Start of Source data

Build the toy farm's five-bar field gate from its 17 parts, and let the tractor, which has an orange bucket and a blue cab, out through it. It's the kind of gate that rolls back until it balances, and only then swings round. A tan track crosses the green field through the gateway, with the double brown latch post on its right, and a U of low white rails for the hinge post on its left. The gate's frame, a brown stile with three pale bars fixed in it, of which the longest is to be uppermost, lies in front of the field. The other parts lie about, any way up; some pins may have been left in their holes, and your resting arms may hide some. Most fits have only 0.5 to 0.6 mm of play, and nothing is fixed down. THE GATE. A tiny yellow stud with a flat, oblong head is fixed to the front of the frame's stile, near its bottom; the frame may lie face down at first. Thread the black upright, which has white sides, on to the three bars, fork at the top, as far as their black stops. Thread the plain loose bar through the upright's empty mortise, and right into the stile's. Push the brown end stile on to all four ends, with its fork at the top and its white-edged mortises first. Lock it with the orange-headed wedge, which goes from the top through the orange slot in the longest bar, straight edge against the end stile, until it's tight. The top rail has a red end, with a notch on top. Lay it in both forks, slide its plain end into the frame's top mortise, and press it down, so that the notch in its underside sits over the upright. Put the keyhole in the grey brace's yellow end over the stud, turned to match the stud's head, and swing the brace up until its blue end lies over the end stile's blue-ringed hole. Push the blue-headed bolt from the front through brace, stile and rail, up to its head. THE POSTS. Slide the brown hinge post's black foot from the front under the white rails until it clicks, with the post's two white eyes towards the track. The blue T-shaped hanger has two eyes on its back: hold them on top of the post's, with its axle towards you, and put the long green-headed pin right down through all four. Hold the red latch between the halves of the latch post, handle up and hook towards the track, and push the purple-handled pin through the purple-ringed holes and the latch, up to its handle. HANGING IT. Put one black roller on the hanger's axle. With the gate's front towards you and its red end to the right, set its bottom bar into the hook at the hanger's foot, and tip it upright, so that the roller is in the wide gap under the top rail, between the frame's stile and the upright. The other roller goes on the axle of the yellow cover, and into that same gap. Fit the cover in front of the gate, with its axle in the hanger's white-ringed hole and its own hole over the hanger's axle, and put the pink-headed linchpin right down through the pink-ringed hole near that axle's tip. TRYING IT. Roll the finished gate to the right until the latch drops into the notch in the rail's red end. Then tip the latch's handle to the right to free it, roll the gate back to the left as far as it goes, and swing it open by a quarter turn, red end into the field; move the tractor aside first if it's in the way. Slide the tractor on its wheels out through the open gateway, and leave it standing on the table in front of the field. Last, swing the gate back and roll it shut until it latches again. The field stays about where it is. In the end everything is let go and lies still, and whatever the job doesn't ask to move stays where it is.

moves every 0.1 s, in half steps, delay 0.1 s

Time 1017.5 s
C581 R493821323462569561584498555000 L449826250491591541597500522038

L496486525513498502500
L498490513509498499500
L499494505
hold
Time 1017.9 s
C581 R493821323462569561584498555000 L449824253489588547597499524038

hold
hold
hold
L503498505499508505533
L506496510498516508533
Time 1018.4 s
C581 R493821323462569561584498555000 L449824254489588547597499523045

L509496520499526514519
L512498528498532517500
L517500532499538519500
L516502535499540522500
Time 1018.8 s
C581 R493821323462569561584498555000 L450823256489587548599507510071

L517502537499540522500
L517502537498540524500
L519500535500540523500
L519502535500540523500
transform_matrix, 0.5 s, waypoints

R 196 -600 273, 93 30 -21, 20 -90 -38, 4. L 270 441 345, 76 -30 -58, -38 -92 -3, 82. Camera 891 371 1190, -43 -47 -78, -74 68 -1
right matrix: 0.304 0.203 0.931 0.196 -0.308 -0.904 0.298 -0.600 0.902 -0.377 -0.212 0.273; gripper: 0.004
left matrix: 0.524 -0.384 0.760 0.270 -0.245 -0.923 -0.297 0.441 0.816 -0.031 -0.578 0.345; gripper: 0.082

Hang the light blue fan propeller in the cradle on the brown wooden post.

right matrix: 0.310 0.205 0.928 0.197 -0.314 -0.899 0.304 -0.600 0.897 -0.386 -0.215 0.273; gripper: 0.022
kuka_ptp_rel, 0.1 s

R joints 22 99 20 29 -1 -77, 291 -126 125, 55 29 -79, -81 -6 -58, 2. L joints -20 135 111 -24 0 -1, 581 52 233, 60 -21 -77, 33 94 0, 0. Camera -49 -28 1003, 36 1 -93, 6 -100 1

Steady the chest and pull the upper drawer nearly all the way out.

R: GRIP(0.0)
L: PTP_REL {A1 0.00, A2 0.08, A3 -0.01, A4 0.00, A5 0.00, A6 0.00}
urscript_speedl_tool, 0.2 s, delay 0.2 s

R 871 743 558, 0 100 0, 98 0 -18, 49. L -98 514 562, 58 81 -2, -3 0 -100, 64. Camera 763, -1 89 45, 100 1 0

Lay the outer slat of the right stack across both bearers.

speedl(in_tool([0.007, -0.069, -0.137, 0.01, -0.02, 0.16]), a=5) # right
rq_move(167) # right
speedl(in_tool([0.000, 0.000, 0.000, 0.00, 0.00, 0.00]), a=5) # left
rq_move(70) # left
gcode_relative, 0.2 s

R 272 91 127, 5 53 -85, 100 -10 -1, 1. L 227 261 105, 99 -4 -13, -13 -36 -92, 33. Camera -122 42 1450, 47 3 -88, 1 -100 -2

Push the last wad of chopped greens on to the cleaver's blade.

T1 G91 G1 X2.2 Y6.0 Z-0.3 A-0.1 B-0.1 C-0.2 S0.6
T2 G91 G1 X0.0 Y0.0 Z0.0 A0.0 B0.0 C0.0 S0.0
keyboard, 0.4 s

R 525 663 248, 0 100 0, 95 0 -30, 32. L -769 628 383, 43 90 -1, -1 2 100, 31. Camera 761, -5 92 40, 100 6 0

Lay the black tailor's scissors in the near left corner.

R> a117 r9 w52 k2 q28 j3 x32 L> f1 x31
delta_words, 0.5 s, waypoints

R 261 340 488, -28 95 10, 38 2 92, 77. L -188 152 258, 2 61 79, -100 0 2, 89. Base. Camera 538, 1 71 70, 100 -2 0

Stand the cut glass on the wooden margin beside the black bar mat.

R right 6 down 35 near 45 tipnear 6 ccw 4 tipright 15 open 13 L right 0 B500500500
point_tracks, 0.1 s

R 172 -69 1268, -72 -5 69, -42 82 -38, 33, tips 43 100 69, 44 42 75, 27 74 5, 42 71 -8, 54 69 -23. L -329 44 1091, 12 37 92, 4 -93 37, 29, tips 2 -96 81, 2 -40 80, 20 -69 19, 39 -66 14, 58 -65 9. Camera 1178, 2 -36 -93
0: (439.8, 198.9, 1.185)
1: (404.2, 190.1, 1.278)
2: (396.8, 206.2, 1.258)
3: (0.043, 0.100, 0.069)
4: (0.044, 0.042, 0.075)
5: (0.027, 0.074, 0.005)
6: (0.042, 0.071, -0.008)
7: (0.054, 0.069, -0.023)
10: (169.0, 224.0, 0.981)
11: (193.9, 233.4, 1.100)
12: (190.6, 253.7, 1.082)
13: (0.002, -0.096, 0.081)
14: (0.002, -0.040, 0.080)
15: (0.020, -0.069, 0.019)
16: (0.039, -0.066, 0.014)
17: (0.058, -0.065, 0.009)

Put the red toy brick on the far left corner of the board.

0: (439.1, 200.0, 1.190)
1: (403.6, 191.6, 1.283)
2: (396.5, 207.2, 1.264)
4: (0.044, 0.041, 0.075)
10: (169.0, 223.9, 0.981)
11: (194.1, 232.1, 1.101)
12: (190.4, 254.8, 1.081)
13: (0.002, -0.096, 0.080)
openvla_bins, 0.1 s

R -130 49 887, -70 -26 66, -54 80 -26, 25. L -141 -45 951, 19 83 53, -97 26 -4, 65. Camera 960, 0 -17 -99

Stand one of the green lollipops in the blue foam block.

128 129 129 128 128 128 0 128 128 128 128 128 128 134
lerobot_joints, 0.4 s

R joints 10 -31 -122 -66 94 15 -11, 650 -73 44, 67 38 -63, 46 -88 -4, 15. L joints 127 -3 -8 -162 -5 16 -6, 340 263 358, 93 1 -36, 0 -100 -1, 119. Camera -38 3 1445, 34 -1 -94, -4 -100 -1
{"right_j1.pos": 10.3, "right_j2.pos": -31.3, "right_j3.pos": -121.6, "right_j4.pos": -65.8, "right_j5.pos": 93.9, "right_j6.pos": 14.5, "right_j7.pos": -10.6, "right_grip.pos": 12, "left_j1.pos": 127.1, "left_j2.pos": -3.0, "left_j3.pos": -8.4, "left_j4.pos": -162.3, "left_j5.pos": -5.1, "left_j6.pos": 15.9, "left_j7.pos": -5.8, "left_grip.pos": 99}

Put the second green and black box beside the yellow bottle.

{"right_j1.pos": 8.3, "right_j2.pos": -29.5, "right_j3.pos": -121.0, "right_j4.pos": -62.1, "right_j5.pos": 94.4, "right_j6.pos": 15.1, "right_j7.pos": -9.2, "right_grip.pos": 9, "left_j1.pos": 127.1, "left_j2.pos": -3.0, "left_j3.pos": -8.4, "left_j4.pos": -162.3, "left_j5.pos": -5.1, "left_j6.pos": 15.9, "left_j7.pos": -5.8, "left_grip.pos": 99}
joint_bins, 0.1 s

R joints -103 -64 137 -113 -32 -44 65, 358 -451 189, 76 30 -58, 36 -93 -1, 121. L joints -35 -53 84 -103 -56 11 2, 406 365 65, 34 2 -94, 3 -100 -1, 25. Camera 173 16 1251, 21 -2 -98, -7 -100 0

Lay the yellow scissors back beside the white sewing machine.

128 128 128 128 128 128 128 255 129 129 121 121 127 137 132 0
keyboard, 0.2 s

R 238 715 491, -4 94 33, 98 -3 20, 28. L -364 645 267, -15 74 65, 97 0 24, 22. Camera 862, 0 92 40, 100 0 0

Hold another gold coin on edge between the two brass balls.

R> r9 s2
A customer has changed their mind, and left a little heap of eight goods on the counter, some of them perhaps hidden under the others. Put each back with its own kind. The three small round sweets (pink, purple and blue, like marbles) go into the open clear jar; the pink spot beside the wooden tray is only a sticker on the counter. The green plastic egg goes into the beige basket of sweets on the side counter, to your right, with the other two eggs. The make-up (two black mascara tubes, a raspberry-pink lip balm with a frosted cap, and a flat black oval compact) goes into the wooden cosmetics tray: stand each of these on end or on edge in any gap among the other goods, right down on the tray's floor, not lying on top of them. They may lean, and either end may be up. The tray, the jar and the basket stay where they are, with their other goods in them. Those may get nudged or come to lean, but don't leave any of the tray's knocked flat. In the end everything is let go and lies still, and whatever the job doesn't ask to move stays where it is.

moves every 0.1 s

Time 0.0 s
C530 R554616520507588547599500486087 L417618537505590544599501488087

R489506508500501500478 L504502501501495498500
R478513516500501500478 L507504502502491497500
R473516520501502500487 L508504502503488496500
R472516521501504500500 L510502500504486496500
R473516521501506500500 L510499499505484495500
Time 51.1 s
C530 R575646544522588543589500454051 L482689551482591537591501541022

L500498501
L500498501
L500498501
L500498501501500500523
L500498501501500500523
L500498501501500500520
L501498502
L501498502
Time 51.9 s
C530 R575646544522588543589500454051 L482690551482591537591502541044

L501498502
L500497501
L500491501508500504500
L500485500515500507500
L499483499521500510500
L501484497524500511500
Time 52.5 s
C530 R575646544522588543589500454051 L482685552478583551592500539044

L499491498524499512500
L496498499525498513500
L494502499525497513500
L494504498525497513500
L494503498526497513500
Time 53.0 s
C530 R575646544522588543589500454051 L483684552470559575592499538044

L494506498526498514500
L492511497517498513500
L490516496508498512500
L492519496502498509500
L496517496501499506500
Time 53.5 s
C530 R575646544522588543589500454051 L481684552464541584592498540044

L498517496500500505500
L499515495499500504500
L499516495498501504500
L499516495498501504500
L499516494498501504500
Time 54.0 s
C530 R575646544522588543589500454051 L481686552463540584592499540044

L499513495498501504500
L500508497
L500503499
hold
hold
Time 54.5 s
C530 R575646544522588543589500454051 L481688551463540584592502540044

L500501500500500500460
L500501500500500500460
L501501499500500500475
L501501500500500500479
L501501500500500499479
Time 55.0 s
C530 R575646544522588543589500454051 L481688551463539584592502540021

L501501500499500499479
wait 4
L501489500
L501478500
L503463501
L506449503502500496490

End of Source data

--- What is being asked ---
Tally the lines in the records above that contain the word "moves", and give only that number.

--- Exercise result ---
2